SynHAT: A Two-stage Coarse-to-Fine Diffusion Framework for Synthesizing Human Activity Traces

arXiv cs.AI / 4/17/2026

📰 NewsModels & Research

Key Points

  • SynHAT is a new two-stage coarse-to-fine diffusion framework designed to synthesize realistic, privacy-preserving human activity traces (HATs) for applications like mobility modeling and POI recommendation.
  • It addresses HAT irregularity and dynamic time gaps by using a spatio-temporal denoising diffusion model with a Latent Spatio-Temporal U-Net featuring dual Drift-Jitter branches to capture both smooth spatial transitions and temporal variations.
  • Stage 1 (Coarse-HADiff) learns coarse-grained spatio-temporal dependencies, while Stage 2 refines outputs via a three-step pipeline: Behavior Pattern Extraction, Fine-HADiff (same architecture), and Semantic Alignment to generate fine-grained latent traces.
  • Extensive evaluations on multi-city real-world datasets show SynHAT significantly improves over prior baselines, including 52% gains on spatial metrics and 33% gains on temporal metrics, while considering fidelity, utility, privacy, robustness, and scalability.

Abstract

Human activity traces (HATs) are critical for many applications, including human mobility modeling and point-of-interest (POI) recommendation. However, growing privacy concerns have severely limited access to authentic large-scale HAT datasets. Recent advances in generative AI provide new opportunities to synthesize realistic and privacy-preserving HATs for such applications. Yet two major challenges remain: (i) HATs are highly irregular and dynamic, with long and varying time intervals, making it difficult to capture their complex spatio-temporal dependencies and underlying distributions; and (ii) generative models are often computationally expensive, making long-term, fine-grained HAT synthesis inefficient. To address these challenges, we propose SynHAT, a computationally efficient coarse-to-fine HAT synthesis framework built on a novel spatio-temporal denoising diffusion model. In Stage 1, we develop Coarse-HADiff, which models the overall spatio-temporal dependencies of coarse-grained latent spatio-temporal traces.

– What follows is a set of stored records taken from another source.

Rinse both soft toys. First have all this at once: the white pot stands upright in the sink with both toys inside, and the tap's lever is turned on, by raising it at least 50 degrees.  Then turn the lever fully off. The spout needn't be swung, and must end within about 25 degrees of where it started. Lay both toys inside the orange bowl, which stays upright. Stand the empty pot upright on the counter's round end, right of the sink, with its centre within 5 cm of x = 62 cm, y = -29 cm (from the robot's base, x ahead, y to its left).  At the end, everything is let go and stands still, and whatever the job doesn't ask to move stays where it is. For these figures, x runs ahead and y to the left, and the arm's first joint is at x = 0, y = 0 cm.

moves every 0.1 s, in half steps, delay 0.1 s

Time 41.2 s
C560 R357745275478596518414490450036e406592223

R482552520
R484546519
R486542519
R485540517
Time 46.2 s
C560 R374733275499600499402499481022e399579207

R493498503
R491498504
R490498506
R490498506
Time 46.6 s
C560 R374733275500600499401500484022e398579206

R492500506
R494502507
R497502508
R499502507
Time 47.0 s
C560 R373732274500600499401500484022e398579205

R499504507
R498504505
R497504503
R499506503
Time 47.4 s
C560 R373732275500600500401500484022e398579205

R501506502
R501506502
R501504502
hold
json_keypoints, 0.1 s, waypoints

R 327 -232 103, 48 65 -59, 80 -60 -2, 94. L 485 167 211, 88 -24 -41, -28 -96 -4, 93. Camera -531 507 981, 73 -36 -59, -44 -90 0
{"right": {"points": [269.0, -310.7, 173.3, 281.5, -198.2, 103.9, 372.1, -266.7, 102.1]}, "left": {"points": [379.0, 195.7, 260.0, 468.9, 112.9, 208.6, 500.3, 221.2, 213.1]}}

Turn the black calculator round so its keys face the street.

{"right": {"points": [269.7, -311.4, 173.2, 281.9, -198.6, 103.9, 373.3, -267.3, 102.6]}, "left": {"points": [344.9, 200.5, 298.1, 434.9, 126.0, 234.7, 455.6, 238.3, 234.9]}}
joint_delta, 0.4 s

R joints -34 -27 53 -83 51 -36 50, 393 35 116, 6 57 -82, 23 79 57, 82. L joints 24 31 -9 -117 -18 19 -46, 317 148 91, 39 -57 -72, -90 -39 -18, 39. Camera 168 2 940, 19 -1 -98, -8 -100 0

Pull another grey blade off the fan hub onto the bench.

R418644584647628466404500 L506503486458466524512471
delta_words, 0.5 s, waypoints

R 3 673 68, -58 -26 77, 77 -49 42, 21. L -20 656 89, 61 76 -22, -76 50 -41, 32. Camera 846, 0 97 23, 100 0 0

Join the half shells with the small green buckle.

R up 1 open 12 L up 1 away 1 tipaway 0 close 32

It incorporates a novel Latent Spatio-Temporal U-Net with dual Drift-Jitter branches to jointly model smooth spatial transitions and temporal variations during denoising. In Stage 2, we introduce a three-step pipeline consisting of Behavior Pattern Extraction, Fine-HADiff, which shares the same architecture as Coarse-HADiff, and Semantic Alignment to generate fine-grained latent spatio-temporal traces from the Stage 1 outputs. We extensively evaluate SynHAT in terms of data fidelity, utility, privacy, robustness, and scalability. Experiments on real-world HAT datasets from four cities across three countries show that SynHAT substantially outperforms state-of-the-art baselines, achieving 52% and 33% improvements on spatial and temporal metrics, respectively.